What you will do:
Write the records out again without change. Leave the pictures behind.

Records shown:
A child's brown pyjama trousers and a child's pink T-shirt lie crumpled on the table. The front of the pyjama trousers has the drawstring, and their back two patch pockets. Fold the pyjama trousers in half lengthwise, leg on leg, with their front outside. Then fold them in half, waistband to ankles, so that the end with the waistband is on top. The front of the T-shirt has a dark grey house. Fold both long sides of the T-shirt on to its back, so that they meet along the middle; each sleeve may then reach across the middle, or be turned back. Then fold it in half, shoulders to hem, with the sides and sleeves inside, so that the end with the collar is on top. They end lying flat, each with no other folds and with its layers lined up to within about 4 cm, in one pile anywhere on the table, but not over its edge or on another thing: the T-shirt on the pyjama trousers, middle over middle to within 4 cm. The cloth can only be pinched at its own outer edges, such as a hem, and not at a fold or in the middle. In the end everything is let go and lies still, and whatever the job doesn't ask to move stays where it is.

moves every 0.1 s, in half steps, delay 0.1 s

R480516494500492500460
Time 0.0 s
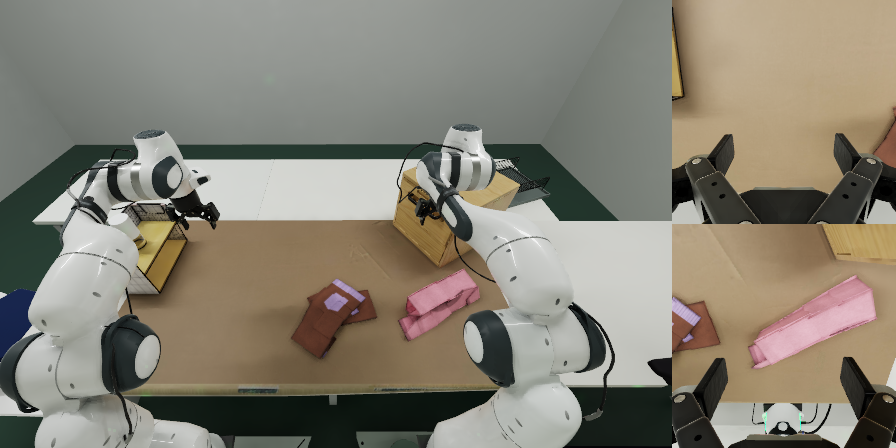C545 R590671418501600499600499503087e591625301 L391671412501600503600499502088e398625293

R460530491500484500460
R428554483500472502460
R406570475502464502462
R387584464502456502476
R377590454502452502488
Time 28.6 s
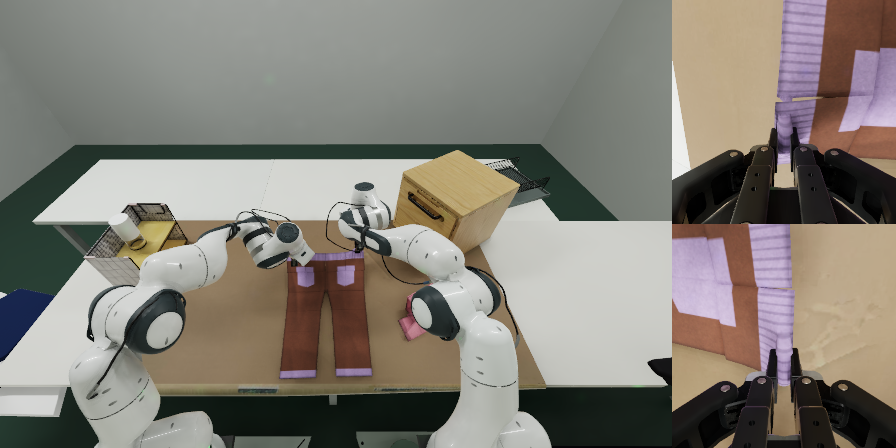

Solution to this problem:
A child's brown pyjama trousers and a child's pink T-shirt lie crumpled on the table. The front of the pyjama trousers has the drawstring, and their back two patch pockets. Fold the pyjama trousers in half lengthwise, leg on leg, with their front outside. Then fold them in half, waistband to ankles, so that the end with the waistband is on top. The front of the T-shirt has a dark grey house. Fold both long sides of the T-shirt on to its back, so that they meet along the middle; each sleeve may then reach across the middle, or be turned back. Then fold it in half, shoulders to hem, with the sides and sleeves inside, so that the end with the collar is on top. They end lying flat, each with no other folds and with its layers lined up to within about 4 cm, in one pile anywhere on the table, but not over its edge or on another thing: the T-shirt on the pyjama trousers, middle over middle to within 4 cm. The cloth can only be pinched at its own outer edges, such as a hem, and not at a fold or in the middle. In the end everything is let go and lies still, and whatever the job doesn't ask to move stays where it is.

moves every 0.1 s, in half steps, delay 0.1 s

R480516494500492500460
Time 0.0 s
C545 R590671418501600499600499503087e591625301 L391671412501600503600499502088e398625293

R460530491500484500460
R428554483500472502460
R406570475502464502462
R387584464502456502476
R377590454502452502488
Time 28.6 s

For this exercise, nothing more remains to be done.